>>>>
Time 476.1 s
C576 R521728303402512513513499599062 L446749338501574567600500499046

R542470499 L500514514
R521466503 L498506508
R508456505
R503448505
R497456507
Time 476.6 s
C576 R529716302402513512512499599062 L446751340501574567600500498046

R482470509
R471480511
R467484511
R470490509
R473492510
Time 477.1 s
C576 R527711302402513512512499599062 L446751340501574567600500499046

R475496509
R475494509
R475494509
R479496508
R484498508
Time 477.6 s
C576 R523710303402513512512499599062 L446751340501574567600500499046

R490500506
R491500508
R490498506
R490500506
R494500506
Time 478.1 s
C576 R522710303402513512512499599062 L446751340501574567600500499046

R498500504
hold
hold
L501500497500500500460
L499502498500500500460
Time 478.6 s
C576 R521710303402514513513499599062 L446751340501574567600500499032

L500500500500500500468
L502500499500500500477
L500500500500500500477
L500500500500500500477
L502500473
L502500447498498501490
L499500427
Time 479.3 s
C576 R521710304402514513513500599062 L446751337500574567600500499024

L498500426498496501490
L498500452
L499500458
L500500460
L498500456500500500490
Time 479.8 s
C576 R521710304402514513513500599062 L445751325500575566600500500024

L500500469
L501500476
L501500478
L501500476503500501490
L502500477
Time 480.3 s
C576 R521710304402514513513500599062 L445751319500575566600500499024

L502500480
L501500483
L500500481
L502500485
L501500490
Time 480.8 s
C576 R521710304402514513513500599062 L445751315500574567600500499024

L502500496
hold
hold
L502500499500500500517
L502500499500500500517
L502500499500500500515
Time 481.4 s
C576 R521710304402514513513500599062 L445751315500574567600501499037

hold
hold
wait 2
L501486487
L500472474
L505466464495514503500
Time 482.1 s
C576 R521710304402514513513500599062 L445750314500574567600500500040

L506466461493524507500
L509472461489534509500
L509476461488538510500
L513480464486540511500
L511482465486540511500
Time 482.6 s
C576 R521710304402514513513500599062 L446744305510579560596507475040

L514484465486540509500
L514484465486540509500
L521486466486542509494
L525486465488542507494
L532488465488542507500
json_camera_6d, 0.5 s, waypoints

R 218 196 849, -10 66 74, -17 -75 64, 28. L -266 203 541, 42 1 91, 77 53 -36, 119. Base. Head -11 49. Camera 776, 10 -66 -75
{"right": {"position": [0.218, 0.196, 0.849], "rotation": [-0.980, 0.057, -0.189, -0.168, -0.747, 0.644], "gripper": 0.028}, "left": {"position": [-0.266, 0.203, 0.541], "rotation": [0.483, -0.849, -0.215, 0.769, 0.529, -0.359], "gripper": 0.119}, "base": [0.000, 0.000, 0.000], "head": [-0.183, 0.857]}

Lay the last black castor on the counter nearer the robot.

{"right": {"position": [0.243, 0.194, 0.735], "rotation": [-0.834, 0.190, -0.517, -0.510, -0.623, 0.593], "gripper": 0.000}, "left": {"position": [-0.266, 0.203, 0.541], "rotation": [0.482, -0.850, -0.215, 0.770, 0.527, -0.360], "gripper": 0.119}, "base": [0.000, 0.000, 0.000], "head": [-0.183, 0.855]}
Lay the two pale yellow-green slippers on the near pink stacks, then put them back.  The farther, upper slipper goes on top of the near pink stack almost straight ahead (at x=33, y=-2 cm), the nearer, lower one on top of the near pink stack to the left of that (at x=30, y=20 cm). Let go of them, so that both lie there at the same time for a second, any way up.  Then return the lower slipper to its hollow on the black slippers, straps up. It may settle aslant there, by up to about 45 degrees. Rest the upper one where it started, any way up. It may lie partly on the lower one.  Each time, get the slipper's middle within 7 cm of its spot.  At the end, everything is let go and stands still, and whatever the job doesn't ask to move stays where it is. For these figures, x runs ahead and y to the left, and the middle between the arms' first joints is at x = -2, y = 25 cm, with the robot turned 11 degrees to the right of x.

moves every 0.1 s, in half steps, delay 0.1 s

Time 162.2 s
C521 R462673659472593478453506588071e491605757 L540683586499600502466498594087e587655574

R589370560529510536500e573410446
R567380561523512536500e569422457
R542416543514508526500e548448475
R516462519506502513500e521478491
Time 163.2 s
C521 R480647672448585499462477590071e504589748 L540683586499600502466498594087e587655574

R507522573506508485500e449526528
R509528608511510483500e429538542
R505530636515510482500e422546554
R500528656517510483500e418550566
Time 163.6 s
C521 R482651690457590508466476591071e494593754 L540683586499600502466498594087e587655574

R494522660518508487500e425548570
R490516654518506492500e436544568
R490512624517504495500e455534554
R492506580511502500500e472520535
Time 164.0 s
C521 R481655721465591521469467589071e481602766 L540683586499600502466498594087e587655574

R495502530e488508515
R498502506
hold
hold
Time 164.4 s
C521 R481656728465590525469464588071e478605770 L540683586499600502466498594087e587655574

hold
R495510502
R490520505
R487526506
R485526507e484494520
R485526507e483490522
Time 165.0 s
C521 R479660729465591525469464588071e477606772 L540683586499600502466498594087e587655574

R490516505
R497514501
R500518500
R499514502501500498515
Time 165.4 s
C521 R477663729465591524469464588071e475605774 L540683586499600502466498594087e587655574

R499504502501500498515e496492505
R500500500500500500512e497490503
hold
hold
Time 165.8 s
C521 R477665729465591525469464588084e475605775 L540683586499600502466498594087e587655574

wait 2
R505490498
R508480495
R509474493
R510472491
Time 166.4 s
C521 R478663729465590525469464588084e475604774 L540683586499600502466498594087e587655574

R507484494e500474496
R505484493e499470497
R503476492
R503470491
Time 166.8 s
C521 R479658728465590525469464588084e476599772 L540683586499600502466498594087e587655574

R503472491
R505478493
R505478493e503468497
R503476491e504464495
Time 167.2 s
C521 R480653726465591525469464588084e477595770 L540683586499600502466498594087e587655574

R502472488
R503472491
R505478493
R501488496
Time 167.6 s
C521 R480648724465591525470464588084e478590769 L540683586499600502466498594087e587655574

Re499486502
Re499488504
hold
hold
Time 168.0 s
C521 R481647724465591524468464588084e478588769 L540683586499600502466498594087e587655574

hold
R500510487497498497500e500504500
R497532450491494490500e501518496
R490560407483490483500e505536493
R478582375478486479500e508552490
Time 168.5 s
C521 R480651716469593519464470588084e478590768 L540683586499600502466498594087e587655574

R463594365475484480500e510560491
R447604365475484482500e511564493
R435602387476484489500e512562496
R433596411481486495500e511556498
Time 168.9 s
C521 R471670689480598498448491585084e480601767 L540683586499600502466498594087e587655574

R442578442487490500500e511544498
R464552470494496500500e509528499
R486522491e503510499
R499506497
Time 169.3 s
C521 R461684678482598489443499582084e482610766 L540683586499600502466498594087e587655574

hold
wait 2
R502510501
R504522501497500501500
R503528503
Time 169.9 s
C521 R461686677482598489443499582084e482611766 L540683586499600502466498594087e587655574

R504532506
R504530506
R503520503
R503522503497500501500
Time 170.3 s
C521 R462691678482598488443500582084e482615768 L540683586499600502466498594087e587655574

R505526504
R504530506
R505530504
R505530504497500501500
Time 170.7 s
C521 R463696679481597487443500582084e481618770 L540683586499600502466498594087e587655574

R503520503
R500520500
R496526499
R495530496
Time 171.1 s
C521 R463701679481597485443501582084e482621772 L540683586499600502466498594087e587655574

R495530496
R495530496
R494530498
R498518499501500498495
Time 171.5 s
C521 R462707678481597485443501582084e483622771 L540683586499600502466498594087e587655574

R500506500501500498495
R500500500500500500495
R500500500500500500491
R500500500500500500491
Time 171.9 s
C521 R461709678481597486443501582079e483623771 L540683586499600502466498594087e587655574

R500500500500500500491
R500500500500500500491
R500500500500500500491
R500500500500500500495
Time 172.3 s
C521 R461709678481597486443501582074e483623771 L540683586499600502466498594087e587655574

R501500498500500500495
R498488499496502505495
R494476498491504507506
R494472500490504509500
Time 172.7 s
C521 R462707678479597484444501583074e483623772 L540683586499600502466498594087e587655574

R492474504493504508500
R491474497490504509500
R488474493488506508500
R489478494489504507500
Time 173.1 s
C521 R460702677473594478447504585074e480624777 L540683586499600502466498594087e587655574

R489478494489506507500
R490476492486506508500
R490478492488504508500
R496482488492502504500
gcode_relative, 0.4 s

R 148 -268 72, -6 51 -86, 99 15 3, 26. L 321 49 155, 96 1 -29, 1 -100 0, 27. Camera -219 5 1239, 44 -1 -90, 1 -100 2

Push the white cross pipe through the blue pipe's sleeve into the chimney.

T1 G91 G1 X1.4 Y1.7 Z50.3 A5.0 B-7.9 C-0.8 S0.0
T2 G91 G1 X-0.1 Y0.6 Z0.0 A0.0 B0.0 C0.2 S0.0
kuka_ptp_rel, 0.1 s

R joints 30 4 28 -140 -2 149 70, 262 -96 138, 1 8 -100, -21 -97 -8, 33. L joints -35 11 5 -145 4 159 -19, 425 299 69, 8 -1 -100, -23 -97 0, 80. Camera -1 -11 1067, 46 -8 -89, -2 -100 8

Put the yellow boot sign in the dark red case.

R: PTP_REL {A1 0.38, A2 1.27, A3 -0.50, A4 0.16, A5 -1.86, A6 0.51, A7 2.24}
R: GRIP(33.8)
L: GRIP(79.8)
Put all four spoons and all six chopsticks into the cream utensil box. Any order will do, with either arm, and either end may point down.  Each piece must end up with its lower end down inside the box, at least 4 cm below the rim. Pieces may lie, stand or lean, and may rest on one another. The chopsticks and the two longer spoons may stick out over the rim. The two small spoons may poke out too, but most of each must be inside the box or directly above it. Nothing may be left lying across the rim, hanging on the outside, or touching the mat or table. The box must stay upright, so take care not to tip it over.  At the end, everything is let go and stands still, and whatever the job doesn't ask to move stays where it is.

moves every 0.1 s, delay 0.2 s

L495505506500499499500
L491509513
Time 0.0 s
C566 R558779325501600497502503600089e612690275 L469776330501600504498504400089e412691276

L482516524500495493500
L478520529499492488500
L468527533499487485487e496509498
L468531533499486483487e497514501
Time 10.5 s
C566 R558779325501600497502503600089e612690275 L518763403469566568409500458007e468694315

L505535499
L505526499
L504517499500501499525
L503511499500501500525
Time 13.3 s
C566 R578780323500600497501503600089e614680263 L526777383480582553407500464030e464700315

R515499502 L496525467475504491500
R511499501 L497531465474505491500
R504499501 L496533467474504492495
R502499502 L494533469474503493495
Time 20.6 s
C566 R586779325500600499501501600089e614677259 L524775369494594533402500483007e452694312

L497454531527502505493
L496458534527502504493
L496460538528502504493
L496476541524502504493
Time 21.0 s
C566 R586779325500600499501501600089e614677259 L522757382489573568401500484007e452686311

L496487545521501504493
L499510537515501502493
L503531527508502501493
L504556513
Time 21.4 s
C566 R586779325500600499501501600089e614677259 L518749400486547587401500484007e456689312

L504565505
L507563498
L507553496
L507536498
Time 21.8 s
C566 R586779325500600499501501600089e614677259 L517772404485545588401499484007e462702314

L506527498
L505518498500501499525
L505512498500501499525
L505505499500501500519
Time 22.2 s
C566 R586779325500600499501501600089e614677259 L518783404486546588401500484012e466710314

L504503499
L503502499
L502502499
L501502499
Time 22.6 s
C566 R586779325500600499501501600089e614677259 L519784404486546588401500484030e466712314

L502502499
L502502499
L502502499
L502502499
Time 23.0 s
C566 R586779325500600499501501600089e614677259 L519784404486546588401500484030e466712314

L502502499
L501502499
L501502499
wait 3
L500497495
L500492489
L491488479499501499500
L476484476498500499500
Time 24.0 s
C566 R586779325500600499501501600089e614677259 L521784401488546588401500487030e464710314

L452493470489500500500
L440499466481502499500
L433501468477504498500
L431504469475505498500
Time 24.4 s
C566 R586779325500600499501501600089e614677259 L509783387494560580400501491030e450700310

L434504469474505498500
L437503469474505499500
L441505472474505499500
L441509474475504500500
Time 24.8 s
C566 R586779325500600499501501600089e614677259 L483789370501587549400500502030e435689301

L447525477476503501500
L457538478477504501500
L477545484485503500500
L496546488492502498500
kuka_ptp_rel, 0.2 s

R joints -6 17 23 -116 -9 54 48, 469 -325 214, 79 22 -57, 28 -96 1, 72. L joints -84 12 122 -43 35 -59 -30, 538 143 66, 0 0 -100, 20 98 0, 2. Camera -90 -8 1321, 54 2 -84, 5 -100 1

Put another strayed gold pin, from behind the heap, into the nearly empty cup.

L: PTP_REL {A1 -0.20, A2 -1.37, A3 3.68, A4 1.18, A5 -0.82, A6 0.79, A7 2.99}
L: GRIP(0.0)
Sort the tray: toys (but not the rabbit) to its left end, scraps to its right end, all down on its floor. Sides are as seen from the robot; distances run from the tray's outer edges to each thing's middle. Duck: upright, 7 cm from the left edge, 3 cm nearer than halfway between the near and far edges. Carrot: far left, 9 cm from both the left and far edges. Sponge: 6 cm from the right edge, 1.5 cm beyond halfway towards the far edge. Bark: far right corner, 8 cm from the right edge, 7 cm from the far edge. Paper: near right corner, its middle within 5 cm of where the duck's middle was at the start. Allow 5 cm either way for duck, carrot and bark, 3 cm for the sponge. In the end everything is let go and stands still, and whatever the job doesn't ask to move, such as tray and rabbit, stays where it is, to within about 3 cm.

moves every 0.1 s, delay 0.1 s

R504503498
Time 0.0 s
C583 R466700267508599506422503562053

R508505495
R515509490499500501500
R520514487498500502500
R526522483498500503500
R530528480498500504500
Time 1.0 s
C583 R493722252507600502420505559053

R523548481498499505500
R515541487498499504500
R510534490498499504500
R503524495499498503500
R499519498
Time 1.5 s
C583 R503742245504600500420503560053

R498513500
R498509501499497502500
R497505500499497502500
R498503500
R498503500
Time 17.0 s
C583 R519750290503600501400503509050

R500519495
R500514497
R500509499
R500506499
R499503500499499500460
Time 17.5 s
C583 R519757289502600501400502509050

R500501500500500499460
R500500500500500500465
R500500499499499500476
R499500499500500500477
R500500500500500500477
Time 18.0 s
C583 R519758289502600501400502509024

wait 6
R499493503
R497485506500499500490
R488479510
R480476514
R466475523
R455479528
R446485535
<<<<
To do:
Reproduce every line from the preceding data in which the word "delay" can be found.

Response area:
moves every 0.1 s, in half steps, delay 0.1 s
moves every 0.1 s, delay 0.2 s
moves every 0.1 s, delay 0.1 s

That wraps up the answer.